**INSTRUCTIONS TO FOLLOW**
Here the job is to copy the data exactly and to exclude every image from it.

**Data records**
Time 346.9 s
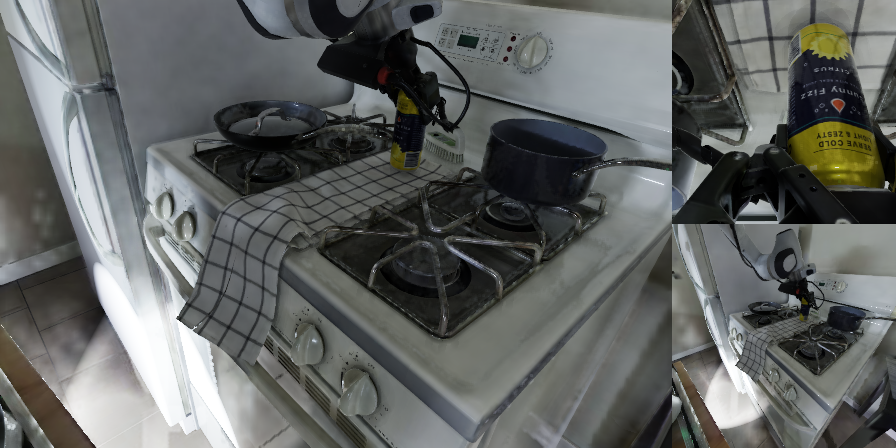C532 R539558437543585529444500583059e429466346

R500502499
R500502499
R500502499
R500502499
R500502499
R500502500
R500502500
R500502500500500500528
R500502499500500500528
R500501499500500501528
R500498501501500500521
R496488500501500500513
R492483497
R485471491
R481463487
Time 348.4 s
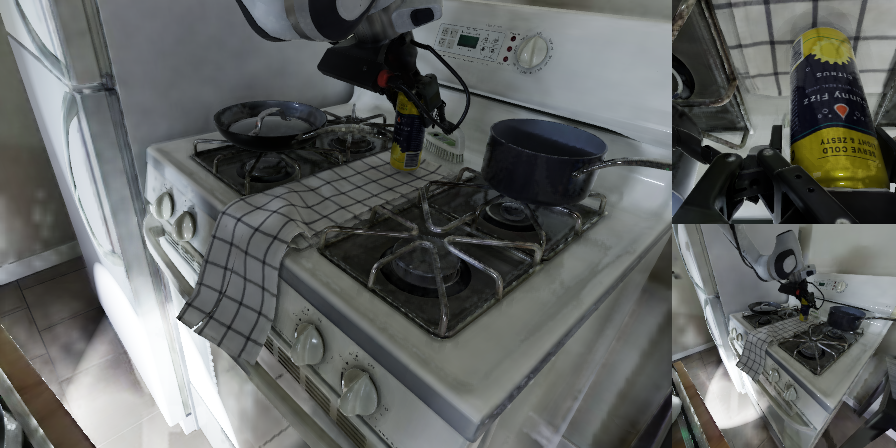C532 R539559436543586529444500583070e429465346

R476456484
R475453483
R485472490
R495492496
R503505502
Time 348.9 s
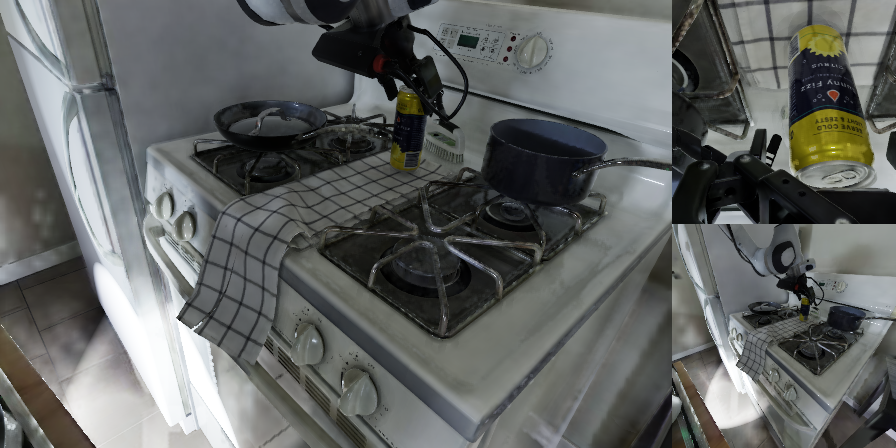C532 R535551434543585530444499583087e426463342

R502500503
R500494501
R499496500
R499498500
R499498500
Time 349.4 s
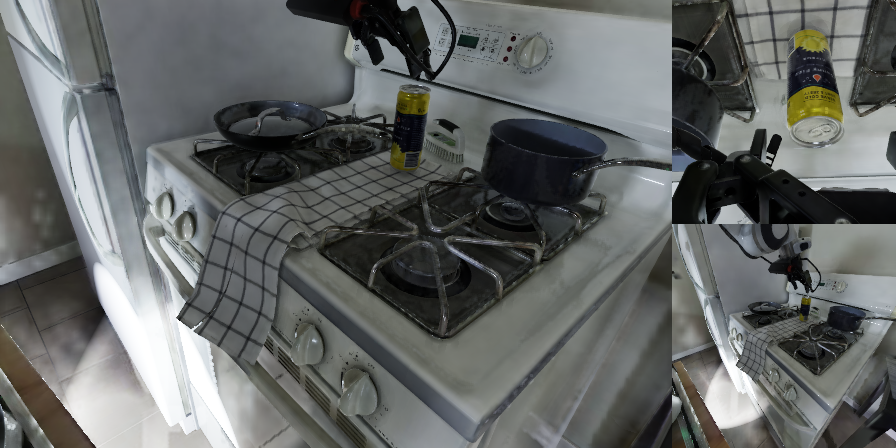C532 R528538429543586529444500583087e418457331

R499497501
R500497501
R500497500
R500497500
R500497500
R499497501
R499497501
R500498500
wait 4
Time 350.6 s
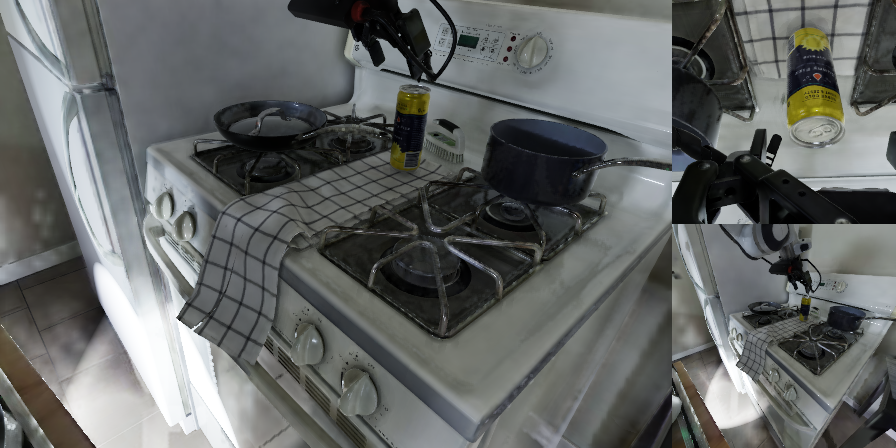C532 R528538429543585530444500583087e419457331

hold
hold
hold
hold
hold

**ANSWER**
Time 346.9 s
C532 R539558437543585529444500583059e429466346

R500502499
R500502499
R500502499
R500502499
R500502499
R500502500
R500502500
R500502500500500500528
R500502499500500500528
R500501499500500501528
R500498501501500500521
R496488500501500500513
R492483497
R485471491
R481463487
Time 348.4 s
C532 R539559436543586529444500583070e429465346

R476456484
R475453483
R485472490
R495492496
R503505502
Time 348.9 s
C532 R535551434543585530444499583087e426463342

R502500503
R500494501
R499496500
R499498500
R499498500
Time 349.4 s
C532 R528538429543586529444500583087e418457331

R499497501
R500497501
R500497500
R500497500
R500497500
R499497501
R499497501
R500498500
wait 4
Time 350.6 s
C532 R528538429543585530444500583087e419457331

hold
hold
hold
hold
hold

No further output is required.